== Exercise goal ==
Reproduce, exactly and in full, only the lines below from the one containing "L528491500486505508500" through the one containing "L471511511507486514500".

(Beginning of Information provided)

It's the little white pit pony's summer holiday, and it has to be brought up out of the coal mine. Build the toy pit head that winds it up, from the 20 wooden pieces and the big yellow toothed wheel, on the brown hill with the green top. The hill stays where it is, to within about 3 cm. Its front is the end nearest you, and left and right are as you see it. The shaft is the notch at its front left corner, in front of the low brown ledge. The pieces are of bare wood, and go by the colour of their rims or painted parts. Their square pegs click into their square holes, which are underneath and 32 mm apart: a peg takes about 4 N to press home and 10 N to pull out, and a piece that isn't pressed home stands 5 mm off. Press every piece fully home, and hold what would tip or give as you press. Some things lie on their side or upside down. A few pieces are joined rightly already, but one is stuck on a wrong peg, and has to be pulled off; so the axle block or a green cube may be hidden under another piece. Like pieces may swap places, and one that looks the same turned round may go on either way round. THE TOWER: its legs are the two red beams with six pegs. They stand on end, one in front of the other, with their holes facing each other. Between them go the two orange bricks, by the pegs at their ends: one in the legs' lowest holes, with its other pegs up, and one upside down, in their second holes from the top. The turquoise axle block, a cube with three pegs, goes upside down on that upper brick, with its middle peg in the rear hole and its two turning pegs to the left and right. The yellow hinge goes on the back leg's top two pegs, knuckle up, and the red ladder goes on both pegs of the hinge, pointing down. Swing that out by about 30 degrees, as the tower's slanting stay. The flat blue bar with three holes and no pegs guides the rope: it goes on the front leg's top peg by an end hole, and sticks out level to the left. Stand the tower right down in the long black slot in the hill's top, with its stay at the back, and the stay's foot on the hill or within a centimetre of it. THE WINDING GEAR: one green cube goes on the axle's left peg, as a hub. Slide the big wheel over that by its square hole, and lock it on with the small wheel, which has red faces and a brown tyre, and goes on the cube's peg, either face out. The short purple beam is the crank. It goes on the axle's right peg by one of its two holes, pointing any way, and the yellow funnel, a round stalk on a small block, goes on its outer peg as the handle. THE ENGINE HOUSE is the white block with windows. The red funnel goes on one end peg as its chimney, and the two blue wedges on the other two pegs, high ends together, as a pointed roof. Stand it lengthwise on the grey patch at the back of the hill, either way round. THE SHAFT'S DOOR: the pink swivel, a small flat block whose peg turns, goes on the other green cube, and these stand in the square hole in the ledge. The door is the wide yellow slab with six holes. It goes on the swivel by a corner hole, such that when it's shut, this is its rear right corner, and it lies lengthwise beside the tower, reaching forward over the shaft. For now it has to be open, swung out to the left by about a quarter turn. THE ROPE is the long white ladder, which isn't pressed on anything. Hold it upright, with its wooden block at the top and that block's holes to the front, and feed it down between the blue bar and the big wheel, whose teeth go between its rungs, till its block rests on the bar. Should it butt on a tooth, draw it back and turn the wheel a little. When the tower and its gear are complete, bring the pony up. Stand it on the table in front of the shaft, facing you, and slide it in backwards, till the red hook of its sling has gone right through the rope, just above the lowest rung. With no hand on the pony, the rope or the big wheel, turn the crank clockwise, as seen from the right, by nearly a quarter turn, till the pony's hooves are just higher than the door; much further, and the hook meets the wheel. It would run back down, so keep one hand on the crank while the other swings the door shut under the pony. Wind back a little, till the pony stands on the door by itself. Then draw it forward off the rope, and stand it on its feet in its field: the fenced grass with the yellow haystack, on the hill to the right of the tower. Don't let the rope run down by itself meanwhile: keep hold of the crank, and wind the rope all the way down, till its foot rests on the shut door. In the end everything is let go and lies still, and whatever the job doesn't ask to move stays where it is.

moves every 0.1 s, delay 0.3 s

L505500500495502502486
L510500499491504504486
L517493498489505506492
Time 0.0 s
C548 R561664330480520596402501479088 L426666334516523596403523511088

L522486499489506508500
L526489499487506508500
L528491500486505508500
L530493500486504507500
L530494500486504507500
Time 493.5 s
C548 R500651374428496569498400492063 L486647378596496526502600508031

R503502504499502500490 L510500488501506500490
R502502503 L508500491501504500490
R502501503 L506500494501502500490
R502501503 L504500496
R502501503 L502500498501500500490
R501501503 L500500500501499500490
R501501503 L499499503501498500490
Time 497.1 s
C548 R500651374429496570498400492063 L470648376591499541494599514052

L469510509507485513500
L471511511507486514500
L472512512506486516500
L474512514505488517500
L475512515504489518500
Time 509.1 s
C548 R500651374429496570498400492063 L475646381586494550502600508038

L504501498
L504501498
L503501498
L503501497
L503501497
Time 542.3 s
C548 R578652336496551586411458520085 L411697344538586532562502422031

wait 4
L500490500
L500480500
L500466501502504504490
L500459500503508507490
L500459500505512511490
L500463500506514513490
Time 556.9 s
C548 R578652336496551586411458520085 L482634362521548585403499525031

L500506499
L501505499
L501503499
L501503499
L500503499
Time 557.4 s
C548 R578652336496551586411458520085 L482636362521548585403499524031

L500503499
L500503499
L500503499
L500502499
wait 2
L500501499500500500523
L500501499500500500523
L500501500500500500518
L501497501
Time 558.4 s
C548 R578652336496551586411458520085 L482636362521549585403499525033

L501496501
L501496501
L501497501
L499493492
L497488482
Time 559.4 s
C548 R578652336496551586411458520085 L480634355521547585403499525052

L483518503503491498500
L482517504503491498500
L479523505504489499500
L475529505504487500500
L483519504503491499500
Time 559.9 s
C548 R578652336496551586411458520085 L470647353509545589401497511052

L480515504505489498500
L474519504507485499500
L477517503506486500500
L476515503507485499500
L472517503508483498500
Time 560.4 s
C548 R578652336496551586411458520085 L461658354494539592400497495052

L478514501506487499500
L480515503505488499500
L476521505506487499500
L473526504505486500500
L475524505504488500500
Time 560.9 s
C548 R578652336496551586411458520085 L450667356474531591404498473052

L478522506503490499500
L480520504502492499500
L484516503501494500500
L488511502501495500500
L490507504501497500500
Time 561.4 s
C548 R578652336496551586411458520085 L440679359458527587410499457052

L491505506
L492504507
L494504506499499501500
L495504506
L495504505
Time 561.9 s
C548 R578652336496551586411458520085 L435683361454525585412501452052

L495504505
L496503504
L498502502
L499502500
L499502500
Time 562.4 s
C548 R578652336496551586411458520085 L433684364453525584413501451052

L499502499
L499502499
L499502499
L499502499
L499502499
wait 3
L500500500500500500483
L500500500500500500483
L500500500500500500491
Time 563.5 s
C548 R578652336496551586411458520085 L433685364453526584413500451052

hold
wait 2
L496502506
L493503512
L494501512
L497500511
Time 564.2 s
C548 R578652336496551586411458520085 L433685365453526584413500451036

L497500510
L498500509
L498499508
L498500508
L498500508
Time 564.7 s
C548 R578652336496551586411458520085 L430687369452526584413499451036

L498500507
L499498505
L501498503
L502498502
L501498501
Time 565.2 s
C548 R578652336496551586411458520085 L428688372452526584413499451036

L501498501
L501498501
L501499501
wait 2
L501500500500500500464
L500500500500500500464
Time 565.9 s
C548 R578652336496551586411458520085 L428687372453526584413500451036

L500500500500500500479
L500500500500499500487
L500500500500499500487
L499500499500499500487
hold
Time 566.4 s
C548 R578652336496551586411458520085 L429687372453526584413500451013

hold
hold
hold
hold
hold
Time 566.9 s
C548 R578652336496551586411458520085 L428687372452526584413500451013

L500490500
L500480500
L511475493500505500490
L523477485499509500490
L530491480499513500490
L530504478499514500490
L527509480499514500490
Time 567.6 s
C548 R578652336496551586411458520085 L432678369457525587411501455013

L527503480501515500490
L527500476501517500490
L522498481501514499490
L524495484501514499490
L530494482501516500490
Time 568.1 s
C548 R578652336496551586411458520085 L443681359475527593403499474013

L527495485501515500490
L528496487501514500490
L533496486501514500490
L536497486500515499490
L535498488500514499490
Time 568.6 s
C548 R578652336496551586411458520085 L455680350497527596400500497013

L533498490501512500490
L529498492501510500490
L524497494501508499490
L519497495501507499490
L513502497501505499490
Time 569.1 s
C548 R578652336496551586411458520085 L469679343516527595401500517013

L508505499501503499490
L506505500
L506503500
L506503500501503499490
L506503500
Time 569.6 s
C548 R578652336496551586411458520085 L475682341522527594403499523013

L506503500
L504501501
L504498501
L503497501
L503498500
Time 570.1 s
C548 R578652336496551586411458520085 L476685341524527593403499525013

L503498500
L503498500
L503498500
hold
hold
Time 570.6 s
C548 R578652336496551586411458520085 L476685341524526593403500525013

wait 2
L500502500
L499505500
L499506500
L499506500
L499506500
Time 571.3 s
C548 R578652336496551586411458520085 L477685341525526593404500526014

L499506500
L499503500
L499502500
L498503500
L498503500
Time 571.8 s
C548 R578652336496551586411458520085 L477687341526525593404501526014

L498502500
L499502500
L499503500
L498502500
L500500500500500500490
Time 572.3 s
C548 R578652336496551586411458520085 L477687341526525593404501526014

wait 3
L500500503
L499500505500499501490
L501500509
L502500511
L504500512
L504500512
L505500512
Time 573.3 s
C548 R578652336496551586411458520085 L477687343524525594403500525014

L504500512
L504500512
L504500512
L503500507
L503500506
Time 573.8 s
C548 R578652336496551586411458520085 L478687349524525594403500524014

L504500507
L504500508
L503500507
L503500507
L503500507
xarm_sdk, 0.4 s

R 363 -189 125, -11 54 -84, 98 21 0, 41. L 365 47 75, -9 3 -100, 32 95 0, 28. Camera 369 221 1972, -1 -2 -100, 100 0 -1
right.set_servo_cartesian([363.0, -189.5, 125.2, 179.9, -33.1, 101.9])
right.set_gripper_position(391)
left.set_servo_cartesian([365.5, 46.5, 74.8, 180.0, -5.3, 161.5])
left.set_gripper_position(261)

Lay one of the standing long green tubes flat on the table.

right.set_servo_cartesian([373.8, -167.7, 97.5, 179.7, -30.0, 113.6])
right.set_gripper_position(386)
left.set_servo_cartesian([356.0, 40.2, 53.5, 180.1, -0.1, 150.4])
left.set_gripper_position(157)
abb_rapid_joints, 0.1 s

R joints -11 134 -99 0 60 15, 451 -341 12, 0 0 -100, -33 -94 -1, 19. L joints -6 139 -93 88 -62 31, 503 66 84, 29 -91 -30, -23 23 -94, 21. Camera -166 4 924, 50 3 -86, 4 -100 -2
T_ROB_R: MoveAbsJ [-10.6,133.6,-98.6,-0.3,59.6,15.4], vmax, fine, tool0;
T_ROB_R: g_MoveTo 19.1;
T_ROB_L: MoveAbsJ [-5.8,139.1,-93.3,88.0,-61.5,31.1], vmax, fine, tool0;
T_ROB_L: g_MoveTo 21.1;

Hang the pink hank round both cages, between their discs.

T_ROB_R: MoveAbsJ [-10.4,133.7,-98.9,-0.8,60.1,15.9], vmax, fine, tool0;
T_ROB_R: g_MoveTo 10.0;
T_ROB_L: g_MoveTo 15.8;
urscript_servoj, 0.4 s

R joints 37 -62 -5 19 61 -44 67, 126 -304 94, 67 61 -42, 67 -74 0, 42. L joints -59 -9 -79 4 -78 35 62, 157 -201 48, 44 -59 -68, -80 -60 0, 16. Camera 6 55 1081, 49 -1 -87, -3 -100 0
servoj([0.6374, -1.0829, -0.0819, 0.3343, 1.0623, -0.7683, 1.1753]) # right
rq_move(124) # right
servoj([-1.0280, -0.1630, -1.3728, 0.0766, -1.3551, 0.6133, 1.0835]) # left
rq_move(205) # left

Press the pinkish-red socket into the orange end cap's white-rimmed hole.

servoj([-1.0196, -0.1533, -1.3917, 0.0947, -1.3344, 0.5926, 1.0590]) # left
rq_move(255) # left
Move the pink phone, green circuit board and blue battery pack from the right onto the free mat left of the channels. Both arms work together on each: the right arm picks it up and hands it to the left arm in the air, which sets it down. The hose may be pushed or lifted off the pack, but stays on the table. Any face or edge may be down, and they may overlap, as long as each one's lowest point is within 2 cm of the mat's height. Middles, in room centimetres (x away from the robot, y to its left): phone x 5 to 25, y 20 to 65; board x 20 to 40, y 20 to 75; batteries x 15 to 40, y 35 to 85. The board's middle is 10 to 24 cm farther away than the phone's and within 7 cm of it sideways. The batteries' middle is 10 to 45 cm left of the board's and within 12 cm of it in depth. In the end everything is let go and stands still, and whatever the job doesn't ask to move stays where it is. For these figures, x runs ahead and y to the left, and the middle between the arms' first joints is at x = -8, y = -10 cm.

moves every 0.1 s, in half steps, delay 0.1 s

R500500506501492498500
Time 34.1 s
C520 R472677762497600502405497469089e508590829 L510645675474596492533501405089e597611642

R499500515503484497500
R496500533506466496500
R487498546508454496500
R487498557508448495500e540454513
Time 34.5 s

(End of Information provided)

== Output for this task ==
L528491500486505508500
L530493500486504507500
L530494500486504507500
Time 493.5 s
C548 R500651374428496569498400492063 L486647378596496526502600508031

R503502504499502500490 L510500488501506500490
R502502503 L508500491501504500490
R502501503 L506500494501502500490
R502501503 L504500496
R502501503 L502500498501500500490
R501501503 L500500500501499500490
R501501503 L499499503501498500490
Time 497.1 s
C548 R500651374429496570498400492063 L470648376591499541494599514052

L469510509507485513500
L471511511507486514500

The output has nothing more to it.